Post any defects you find in the released or beta versions of the ImageMagick software here. Include the ImageMagick version, OS, and any command-line required to reproduce the problem. Got a patch for a bug? Post it here.
Post Reply
Dabrosny
Posts: 111
Joined: 2013-10-02T10:49:39-07:00
Authentication code: 6789
Location: New York, US

[We'll look to improve algo, time permitting -Magick] [workaround: -evaluate Log] count colors takes 13 times longer

Post by Dabrosny »

In some cases it takes an extremely long time (over 3 minutes) to calculate the number of unique colors for a very small (512x768) hdri image, while in other cases of just a slightly different version of the image, it takes "just" 15 seconds.

In this case it takes "just" 15 seconds:
time magick www.pauldebevec.com_Research_HDR_memorial.hdr -evaluate Multiply 0.5 -format '%k\n' -identify null:
265903
real 0m15.526s
user 0m0.092s
sys 0m0.061s

But in this case it takes over 3 minutes:
time magick www.pauldebevec.com_Research_HDR_memorial.hdr -evaluate Multiply 0.0625 -format '%k\n' -identify null:
265903
real 3m16.052s
user 0m0.046s
sys 0m0.108s

You can obtain this famous hdri file as from www.pauldebevec.com/Research/HDR/memorial.hdr

I am running the Windows binary under Windows 7. I happen to be invoking it from the cygwin command line.

magick -version
Version: ImageMagick 7.0.6-2 Q16 x64 2017-07-22 http://www.imagemagick.org
Copyright: Copyright (C) 1999-2015 ImageMagick Studio LLC
License: http://www.imagemagick.org/script/license.php
Visual C++: 180040629
Features: Cipher DPC HDRI Modules OpenMP
Delegates (built-in): bzlib cairo flif freetype jng jp2 jpeg lcms lqr openexr pangocairo png ps rsvg tiff webp xml zlib
Last edited by Dabrosny on 2017-08-24T06:36:59-07:00, edited 3 times in total.
-Dabrosny [Using IM7.0.6 or higher, Q16 HDRI x64 native executable, command line, often invoked from cygwin bash/sh (as of Aug. 2017)]
snibgo
Posts: 12159
Joined: 2010-01-23T23:01:33-07:00
Authentication code: 1151
Location: England, UK

Re: count unique colors (%k) takes 13 times as long on similar image

Post by snibgo »

For me, on Windows 8.1, IM v7.0.1-0 Q32 HDRI (built with Cygwin tools) takes about 6 seconds.
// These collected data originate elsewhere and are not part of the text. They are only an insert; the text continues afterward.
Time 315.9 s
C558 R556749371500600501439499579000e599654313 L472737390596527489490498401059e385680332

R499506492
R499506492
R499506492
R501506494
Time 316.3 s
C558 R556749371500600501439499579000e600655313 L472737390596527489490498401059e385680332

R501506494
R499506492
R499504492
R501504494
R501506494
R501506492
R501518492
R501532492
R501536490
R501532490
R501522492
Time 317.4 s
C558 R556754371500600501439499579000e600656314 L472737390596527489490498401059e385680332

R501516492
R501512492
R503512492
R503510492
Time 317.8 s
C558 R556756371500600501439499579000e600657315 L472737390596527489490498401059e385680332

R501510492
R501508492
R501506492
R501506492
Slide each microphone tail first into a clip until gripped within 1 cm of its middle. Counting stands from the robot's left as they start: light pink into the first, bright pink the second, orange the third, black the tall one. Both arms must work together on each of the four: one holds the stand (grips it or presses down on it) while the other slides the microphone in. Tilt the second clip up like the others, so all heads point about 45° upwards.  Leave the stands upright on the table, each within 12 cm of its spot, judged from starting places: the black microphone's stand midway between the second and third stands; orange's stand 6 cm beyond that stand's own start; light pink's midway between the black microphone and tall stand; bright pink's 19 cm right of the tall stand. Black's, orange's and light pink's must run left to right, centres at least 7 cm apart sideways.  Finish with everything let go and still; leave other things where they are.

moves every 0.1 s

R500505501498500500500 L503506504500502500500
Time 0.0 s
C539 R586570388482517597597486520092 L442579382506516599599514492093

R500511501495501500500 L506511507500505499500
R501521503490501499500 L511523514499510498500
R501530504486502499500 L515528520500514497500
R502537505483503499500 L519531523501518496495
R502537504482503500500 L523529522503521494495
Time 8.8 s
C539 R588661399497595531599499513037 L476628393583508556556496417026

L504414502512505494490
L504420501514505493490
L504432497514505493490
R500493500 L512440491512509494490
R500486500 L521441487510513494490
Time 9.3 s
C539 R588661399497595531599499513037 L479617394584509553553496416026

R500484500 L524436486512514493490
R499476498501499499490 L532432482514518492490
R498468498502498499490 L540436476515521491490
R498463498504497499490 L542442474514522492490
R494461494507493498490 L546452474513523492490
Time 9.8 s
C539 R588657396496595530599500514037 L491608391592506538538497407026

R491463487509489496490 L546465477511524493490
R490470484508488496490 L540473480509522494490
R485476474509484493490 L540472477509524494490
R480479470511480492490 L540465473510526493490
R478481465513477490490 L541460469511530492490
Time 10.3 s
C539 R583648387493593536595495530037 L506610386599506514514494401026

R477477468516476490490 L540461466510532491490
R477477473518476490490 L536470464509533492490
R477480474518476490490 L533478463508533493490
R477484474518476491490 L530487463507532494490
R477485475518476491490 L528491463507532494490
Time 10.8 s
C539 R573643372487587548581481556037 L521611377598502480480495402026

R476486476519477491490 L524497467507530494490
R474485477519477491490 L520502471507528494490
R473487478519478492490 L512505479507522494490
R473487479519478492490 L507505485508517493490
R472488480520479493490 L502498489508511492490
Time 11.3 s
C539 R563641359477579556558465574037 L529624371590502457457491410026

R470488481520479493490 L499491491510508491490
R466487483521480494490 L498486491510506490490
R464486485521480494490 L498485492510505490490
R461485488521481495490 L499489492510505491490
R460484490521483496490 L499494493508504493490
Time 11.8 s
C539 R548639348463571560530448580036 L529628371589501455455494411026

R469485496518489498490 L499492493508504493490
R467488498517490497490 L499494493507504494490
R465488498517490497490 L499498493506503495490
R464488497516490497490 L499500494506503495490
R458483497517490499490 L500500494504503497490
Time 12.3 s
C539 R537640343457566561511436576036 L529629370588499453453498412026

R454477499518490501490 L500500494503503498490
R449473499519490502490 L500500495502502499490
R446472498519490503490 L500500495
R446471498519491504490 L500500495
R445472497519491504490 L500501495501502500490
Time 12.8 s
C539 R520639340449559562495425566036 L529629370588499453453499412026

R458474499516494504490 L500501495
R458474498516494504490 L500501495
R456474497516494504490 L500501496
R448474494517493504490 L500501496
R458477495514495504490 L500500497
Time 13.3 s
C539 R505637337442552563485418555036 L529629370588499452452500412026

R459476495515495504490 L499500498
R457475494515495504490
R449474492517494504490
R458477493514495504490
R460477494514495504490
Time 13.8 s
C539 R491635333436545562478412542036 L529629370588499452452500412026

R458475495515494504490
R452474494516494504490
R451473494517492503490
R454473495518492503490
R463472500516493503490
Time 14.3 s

On v6.9.3-7 takes about 3 seconds.
snibgo's IM pages: im.snibgo.com
User avatar
magick
Site Admin
Posts: 11064
Joined: 2003-05-31T11:32:55-07:00

Re: count unique colors (%k) takes 13 times as long on similar image

Post by magick »

The algorithm is slow when there are a huge number of unique colors as it iterates over the existing color list to determine if the next pixel color is unique. We should sort the pixels and use a bilinear search to reduce the search time. We'll look into improving the algorithm as time permits.
Dabrosny
Posts: 111
Joined: 2013-10-02T10:49:39-07:00
Authentication code: 6789
Location: New York, US

Re: count unique colors (%k) takes 13 times as long on similar image

Post by Dabrosny »

Thanks, @magick. Why would scaling the same small image with the same number of colors (265903) make it take 13 times as long? I'd be happy to scale it to where it is faster if I knew what scale that was :-) And @snibgo sees no such problem... could I be on the edge of some memory limit?
-Dabrosny [Using IM7.0.6 or higher, Q16 HDRI x64 native executable, command line, often invoked from cygwin bash/sh (as of Aug. 2017)]
snibgo
Posts: 12159
Joined: 2010-01-23T23:01:33-07:00
Authentication code: 1151
Location: England, UK

Re: count unique colors (%k) takes 13 times as long on similar image

Post by snibgo »

Sorry, I hadn't realised your point was that multiplying by 0.0625 make the count much slower.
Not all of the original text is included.